Upon the detection of growth, the doctor will collect tissue samples for assessment as part of a biopsy. The result of this will highlight the type of breast cancer. A person whose cancer tests negative for the estrogen, progesterone, and HER2 receptors will receive a diagnosis of TNBC.

A doctor will then assign a stage to the cancer based on the findings of the biopsy and any follow-up scans. They calculate the stage based on tumor size and the spread, if any, of the cancer.

Here, learn more about how a biopsy works.

While there’s no guaranteed way to prevent someone from developing breast cancer, a person can try to influence some of the risk factors for the disease. For example, they can:

  • maintain a healthy weight
  • exercise regularly
  • avoid or limit alcohol and smoking
  • eat a balanced diet and make sure to supplement any vitamins or minerals if needed

In addition, it is a good idea to avoid or limit exposure to carcinogenic chemicals or medications that are associated with breast cancer. This includes chemicals such as polychlorinated biphenyl (PCB) and dichlorodiphenyltrichloroethane (DDT), and medications like antibiotics, statins, and blood pressure medications.

Depending on their health, a person may need to take some of these medications at some in their lives, so they should consult their doctor as to how much to take and for how long.

In addition, a person should avoid diethylstilbestrol, a nonsteroidal estrogen medication with a high association with breast cancer in FAABs. That said, it is currently rarely used.

Researchers describe the outlook for cancer in 5-year survival rates.

Doctors may define a person’s cancer as:

  • Local: Cancer cells are present at a single site in the breast.
  • Regional: Cancer cells spread to other tissues within the breast.
  • Distant: Cancer cells have spread to other organs, glands, or tissues.

The American Cancer Society estimates relative 5-year survival rates to be:

Cancer stage at diagnosisRelative 5-year survival rate
local91%
regional66%
distant12%
all stages combined77%

However, many factors can affect a person’s outlook following treatment, including:

  • when they discovered the cancer and started receiving medical treatment for it
  • the stage of the cancer and whether it has spread to other tissues and organs
  • how the cancer responds to treatment

How bad is triple-negative breast cancer?

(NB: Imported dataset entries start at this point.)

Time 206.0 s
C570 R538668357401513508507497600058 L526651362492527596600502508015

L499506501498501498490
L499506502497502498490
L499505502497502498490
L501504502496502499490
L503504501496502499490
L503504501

The prognosis for TNBC is worse than for other types of breast cancer, but the overall prognosis depends on the stage of the cancer at diagnosis.

Catching cancer in its earliest stages and undergoing effective treatment may help improve the prognosis.

Can you fully recover from triple-negative breast cancer?

A 2019 study showed that 40% of people with stages 1–3 of TNBC will experience a recurrence after treatment.

However, this also means that 60% of people are able to remain healthy long-term.

There are many things to consider after a diagnosis of TNBC, and it’s common to have many questions.

A person should begin by reading about this type of cancer and finding a doctor who specializes in it.

Depending on whether a person’s cancer has metastasized or not, they may be headed for different degrees of treatment. They may need to have surgery and may experience side effects from things like chemotherapy or radiation.

The TNBC Foundation offers additional information about resources and support.

Triple-negative breast cancer (TNBC) is a rare and aggressive form of breast cancer.

Its rarity means fewer treatment options are available compared to other types, and it tends to have a higher rate of returning after treatment. This makes it difficult to treat.

However, there are treatments available, as well as new medications that show promise.